Minimum Skills and Competencies:
- Bring your high school diploma or GED equivalent. Have 2-3 years of professional call center experience preferred.
- May require a life and health license, based on business unit requirements.
- Insurance background is preferred (health and life).
- Excellent level of communication skills (both written and verbal).
- Exceptional computer skills, including typing proficiency, multi-tasking between online applications, working knowledge of Microsoft products (Outlook, Excel, folders).
- Flexible and adaptable to business requirements for changes needed to service the customer.
- Collaborate with peers and management on special projects and committees.
- Apply good use of time management skills.

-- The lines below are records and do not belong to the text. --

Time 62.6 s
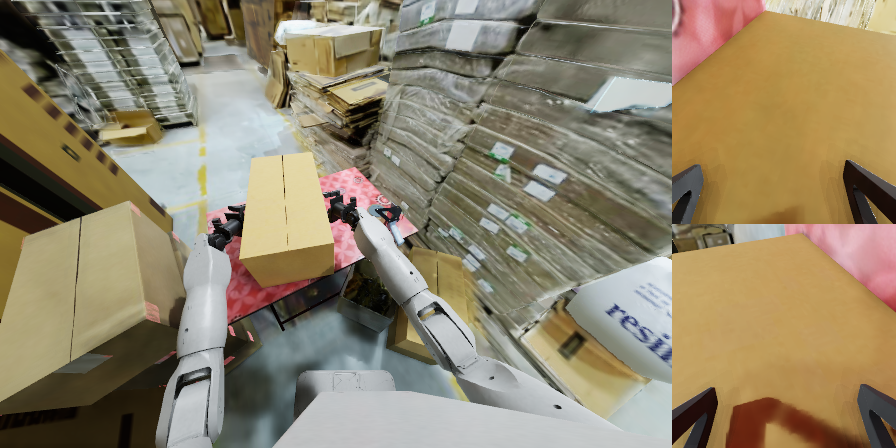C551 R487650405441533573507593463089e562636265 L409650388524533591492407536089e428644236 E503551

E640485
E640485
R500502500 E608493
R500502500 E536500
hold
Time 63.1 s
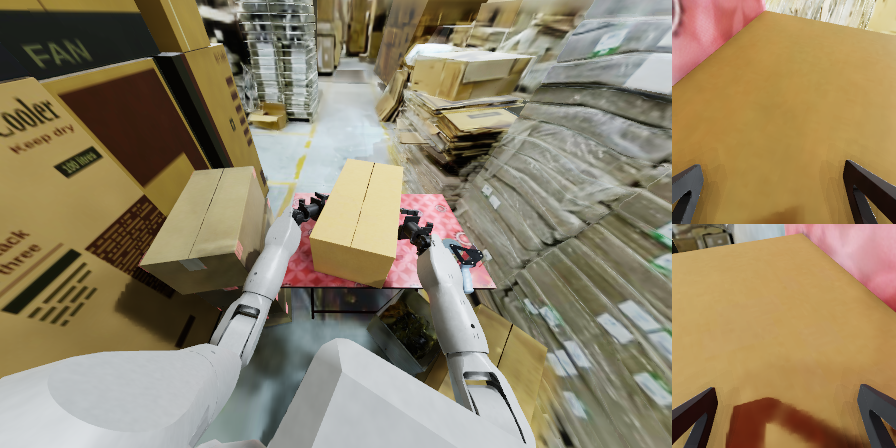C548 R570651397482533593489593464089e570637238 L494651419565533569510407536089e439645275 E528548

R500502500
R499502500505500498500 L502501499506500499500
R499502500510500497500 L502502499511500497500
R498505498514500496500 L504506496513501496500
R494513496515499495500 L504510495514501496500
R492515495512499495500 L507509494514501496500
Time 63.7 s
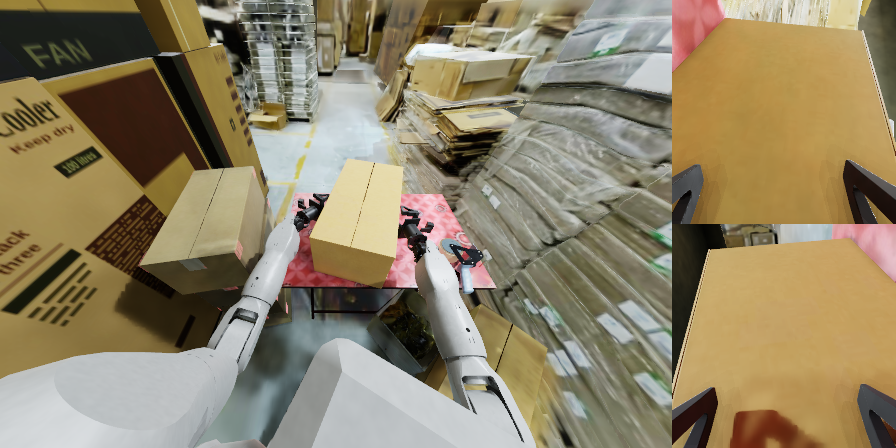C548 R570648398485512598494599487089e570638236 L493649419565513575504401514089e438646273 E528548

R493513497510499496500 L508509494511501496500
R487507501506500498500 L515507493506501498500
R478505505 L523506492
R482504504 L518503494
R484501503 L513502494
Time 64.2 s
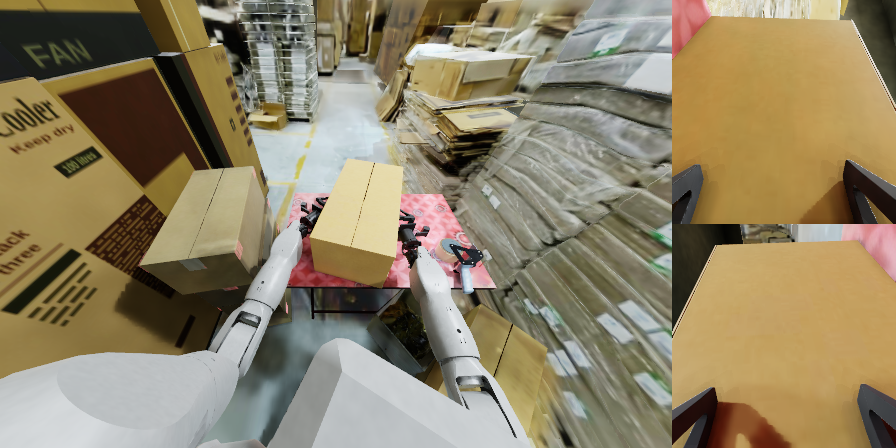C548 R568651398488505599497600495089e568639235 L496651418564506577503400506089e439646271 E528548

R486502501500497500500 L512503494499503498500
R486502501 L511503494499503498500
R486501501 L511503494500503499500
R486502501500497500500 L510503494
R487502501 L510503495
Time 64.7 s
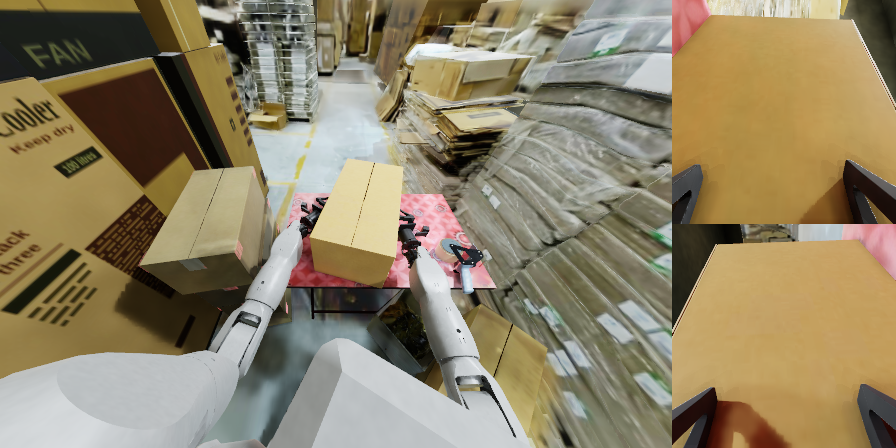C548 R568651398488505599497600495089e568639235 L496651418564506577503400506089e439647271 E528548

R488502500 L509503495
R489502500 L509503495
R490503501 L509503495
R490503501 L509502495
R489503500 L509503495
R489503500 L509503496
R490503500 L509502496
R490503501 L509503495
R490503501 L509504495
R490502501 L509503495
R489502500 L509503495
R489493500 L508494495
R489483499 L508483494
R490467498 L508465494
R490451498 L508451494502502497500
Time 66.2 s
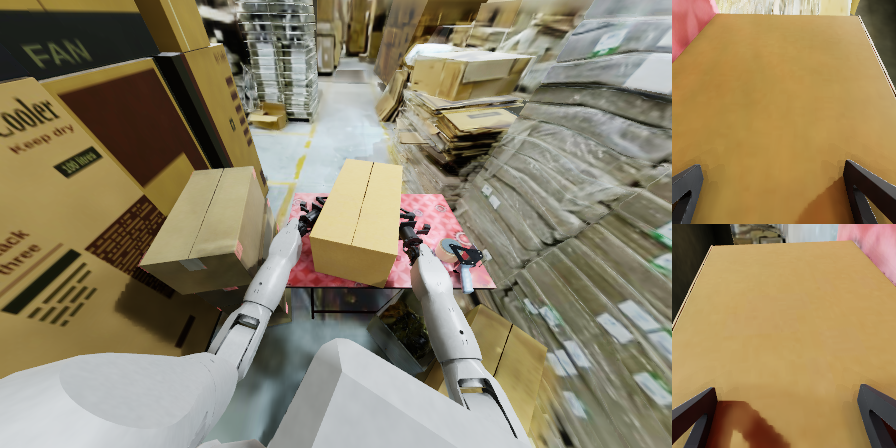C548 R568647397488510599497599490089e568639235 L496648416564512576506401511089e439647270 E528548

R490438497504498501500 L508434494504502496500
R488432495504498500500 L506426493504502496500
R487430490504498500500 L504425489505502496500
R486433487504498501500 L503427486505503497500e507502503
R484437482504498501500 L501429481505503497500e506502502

- Able to prioritize and multi-task.
- Perform clerical duties, including data entry, filing paper documents, checking email, manage calendars, and perform word processing.
- Handle claim files (locate/request files, file paperwork, reconstruct missing files, move misfiled documents, send to other offices, etc.).
- Made and maintain a connection with the customers by understanding and meeting their needs.
- Receive, screen, and route incoming telephone calls and other electronic correspondence.
- Contact or receive contact from customers or other claim related third parties to obtain and/or provide necessary file information to comply with quality and process standards.
- Retrieve, print and fax, or mail supporting documentation to vendors or others as directed.
- Investigate prior losses and other information on file and order reports as needed at the direction of adjusters and management.
- Assist adjusters with more complex claim handling, analyze documentation and settle basic, straightforward, and routine claims quickly and efficiently.
- Complete all necessary forms, log documents into the system, and route them to the appropriate parties.
- Participate in or assist in training new or less experienced employees and demonstrate work processes.